From 4ad0f2245b09f9c2cc192ecaa45773d570a17b57 Mon Sep 17 00:00:00 2001
From: =?UTF-8?q?Herm=C3=A8s=20B=C3=A9lusca-Ma=C3=AFto?=
 <hermes.belusca-maito@reactos.org>
Date: Sat, 26 Jan 2013 23:14:05 +0000
Subject: [PATCH] [SERVICES] Fix acquiring/releasing driver-loading and
 unloading privilege (see r57754) by using the RtlAdjustPrivilege API instead
 of using the standard user-mode Win32 API (thus get rid of calling LSA when
 calling LookupPrivilegeValueW).

svn path=/trunk/; revision=58233
---
 reactos/base/system/services/driver.c   | 98 +++++++------------------
 reactos/base/system/services/services.h |  1 +
 2 files changed, 29 insertions(+), 70 deletions(-)

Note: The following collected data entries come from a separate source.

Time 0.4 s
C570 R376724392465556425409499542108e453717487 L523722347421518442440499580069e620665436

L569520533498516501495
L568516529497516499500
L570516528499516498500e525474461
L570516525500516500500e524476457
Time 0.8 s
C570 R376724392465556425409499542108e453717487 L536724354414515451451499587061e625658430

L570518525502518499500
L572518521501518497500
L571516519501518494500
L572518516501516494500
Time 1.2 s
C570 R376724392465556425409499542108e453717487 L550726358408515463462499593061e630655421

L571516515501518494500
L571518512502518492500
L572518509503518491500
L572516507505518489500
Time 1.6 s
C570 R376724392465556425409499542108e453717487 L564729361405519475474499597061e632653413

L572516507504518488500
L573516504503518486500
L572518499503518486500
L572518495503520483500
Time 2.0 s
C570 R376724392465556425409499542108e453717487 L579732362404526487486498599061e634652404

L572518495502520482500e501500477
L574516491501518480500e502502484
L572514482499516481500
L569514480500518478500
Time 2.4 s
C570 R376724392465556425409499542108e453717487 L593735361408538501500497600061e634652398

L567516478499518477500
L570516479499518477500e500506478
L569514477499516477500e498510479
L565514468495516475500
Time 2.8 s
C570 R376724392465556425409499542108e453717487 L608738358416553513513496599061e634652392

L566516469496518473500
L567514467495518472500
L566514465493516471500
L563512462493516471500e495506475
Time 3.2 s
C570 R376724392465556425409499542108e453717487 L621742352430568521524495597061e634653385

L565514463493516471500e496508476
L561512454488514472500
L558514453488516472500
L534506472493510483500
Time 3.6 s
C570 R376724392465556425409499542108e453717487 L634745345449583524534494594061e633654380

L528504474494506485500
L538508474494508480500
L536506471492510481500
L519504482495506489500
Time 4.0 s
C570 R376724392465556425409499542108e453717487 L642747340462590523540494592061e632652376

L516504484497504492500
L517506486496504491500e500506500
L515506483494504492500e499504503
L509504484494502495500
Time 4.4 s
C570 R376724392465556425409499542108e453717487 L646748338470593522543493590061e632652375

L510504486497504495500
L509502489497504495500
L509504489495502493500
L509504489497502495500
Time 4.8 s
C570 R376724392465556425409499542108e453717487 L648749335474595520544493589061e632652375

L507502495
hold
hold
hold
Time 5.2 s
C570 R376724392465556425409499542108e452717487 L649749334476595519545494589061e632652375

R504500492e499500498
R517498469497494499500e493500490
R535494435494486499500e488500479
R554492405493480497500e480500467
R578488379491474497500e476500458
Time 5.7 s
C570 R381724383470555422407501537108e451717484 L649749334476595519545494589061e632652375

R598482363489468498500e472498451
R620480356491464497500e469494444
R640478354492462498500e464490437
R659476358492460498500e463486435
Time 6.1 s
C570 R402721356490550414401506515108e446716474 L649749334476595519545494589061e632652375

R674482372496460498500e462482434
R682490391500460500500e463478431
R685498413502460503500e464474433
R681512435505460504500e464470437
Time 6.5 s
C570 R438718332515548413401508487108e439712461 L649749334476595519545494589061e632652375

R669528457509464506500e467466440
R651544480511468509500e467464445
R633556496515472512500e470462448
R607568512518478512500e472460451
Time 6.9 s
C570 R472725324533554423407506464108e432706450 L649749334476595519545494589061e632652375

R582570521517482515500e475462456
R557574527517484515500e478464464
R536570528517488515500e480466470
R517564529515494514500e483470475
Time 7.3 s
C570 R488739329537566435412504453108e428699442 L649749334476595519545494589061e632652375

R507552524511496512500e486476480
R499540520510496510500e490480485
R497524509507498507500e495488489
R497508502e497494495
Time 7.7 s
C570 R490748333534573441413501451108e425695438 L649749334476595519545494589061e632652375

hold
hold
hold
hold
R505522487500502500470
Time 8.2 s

diff --git a/reactos/base/system/services/driver.c b/reactos/base/system/services/driver.c
index b8023dcedb9..8526b663211 100644
--- a/reactos/base/system/services/driver.c
+++ b/reactos/base/system/services/driver.c
@@ -16,57 +16,13 @@
 
 /* FUNCTIONS ****************************************************************/
 
-static DWORD EnablePrivilege(LPCWSTR lpszPrivilegeName, BOOL bEnablePrivilege)
-{
-    DWORD  dwRet  = ERROR_SUCCESS;
-    HANDLE hToken = NULL;
-
-    if (OpenProcessToken(GetCurrentProcess(),
-                         TOKEN_ADJUST_PRIVILEGES,
-                         &hToken))
-    {
-        TOKEN_PRIVILEGES tp;
-
-        tp.PrivilegeCount = 1;
-        tp.Privileges[0].Attributes = (bEnablePrivilege ? SE_PRIVILEGE_ENABLED : 0);
-
-        if (LookupPrivilegeValueW(NULL,
-                                  lpszPrivilegeName,
-                                  &tp.Privileges[0].Luid))
-        {
-            if (AdjustTokenPrivileges(hToken, FALSE, &tp, 0, NULL, NULL))
-            {
-                if (GetLastError() == ERROR_NOT_ALL_ASSIGNED)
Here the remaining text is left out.